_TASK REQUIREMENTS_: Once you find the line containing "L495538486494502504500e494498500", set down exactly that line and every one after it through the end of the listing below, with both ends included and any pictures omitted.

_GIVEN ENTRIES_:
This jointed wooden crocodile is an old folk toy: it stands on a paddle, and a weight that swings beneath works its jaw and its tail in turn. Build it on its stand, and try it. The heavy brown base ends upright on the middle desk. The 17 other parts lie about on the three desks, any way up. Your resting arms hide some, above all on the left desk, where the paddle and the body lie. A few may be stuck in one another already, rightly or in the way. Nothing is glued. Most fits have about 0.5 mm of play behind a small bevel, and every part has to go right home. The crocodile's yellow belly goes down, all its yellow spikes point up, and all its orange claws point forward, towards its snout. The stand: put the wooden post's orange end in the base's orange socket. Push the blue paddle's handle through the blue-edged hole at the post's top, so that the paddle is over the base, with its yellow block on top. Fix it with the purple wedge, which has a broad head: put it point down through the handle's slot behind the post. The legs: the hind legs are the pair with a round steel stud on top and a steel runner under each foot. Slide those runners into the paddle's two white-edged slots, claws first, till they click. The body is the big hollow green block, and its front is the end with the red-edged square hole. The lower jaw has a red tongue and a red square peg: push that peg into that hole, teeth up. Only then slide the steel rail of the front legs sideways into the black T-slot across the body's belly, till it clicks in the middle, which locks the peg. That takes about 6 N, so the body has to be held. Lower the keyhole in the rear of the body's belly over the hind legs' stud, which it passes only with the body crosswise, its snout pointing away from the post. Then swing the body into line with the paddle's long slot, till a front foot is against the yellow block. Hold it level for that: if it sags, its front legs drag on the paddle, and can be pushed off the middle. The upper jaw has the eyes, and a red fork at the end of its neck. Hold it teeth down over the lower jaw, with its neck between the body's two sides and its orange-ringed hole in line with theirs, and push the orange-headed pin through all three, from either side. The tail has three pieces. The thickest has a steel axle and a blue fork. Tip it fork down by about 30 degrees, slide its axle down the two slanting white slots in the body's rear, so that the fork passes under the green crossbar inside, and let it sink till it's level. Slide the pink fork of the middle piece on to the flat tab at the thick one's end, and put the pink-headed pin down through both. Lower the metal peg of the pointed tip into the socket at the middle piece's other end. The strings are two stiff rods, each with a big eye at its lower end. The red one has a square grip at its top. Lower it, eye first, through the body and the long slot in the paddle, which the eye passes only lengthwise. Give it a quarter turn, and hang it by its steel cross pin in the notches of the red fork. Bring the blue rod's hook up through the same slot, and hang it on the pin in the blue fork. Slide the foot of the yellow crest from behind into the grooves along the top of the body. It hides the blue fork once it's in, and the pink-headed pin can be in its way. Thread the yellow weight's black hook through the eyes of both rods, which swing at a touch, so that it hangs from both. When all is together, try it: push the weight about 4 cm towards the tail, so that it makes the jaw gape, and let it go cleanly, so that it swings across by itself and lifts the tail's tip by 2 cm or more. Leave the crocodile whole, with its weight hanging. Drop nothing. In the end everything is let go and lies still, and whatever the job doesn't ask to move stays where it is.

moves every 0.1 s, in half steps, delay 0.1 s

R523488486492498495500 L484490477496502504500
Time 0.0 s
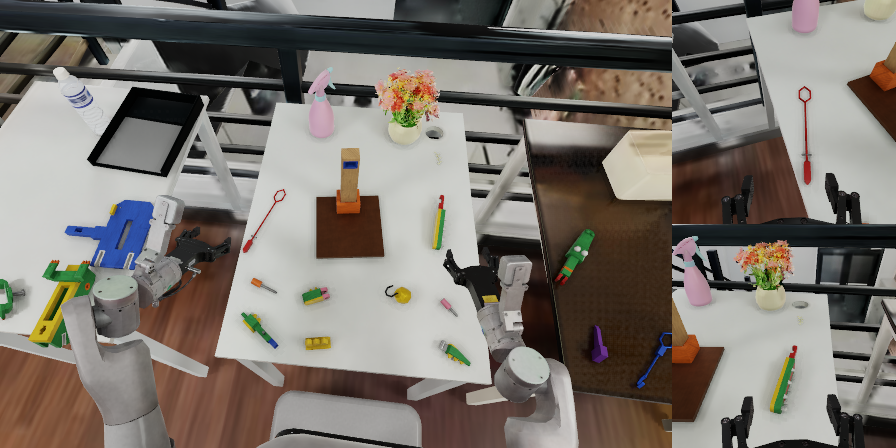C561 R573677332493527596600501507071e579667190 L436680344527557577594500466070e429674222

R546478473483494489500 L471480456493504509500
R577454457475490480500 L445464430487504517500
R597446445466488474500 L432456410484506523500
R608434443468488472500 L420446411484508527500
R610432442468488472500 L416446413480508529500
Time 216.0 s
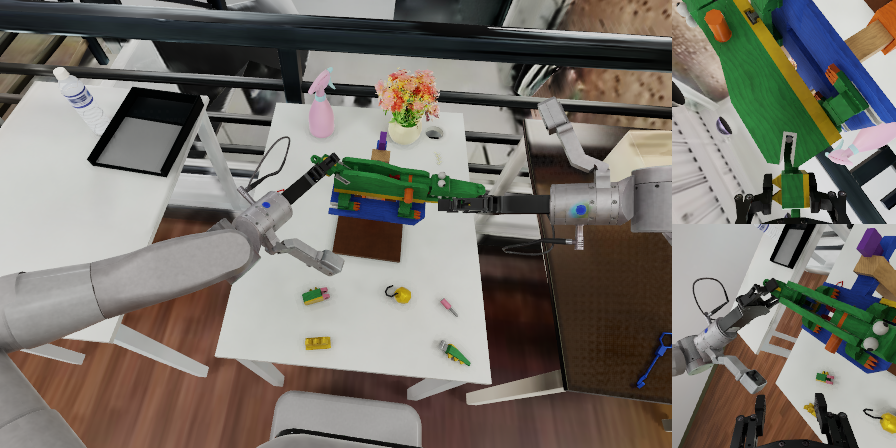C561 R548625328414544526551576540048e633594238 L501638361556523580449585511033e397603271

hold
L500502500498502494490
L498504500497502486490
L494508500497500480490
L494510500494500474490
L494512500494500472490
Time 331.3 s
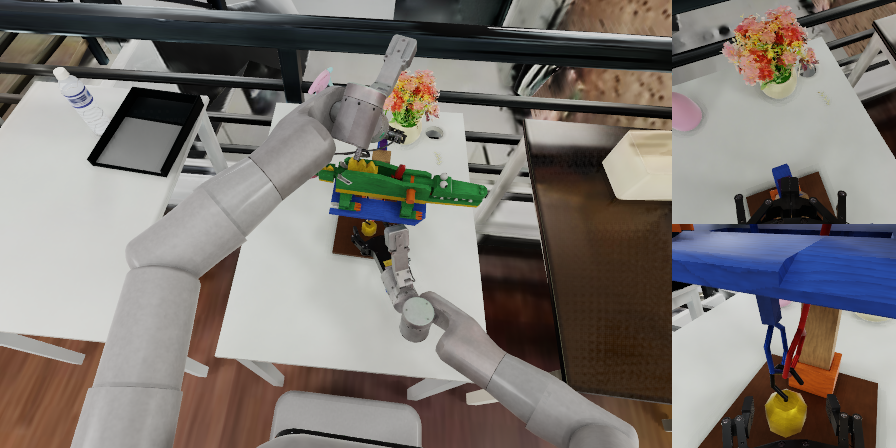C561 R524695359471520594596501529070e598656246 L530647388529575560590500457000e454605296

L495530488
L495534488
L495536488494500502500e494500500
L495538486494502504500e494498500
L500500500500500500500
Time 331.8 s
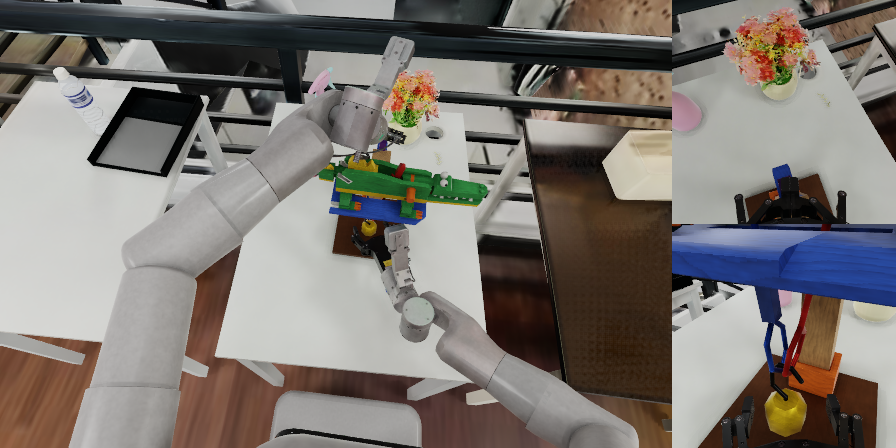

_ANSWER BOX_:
L495538486494502504500e494498500
L500500500500500500500
Time 331.8 s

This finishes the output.